As you can see from the following image, I use a simple form to track important data.

In the sample, I have given a spread of per-page price ranges. The key, of course, is to maximize price and minimize hours. (I know that some of you will point out the high pages-edited-per-hour rate that this illustration uses. The pages and hours shown are taken from a real project. Remember, however, that this is an illustration and your figures will differ.)
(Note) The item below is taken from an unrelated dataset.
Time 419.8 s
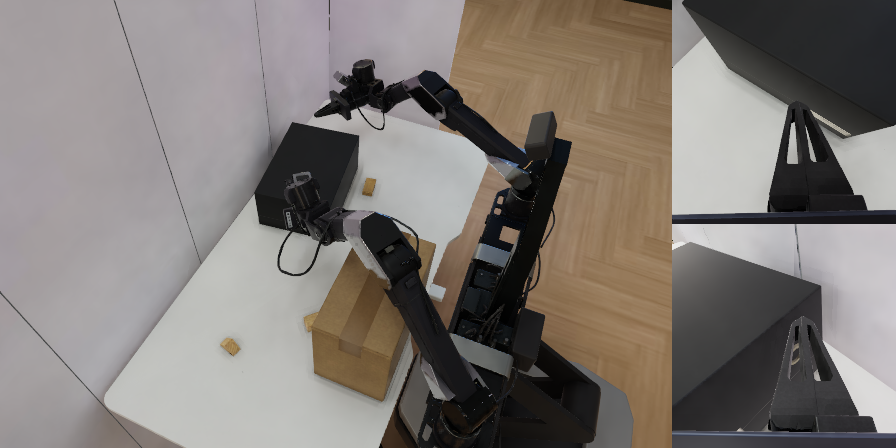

What is important is that even at the lowest per-page price of $2 per page, the EHR exceeded the required EHR of $25 (based on editing 16 pages an hour; at a rate of 13 pages per hour, the EHR would still be exceeded but at 12 pages an hour, it would not be met. However, at $2.50 per page, where the illustration has a 19 pages-edited-per-hour rate, even at a rate of 12 pages per hour the EHR would be exceeded). This illustrates that it is possible to have a low rate and still meet and exceed the required EHR if you are efficient and productive. Do not, however, take this as an argument for a low per-page rate, nor an indication that you will always exceed the required EHR, nor an indication that one can always edit at such a high pages-per-hour rate — this is just an illustration of how to calculate and track the EHR.
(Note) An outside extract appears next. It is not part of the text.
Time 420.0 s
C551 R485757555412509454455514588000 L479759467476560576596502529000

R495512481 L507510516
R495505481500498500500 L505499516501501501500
If the per-page rate had been $2 for the whole project, the EHR would have been $38.45 based on the numbers. However, to achieve that EHR, the editor would have had to average, as indicated in the image, 19.23 pages an hour. Depending on the project and the parameters of the project, that may be doable.

But we stray off course.

The key to determining what to charge is determining your required EHR. But to determine that EHR, you have to have accumulated data. In the beginning, you guess, but as data accumulates, you can be more precise in your calculation. The important data are the EHR for each batch of submitted manuscript, as well as for the entire project, and your average number of pages edited per hour (shown in the image at the bottom far right).

Unfortunately, the image doesn’t show the column labels. Column A is the Date; B is Batch #; C is Number of Pages; D is Per-page Rate; E is Number of Hours; F is EHR; G is Charge; H is Total; and K is the Average Pages/Hour. You need the column information for the following Excel formulas to make sense.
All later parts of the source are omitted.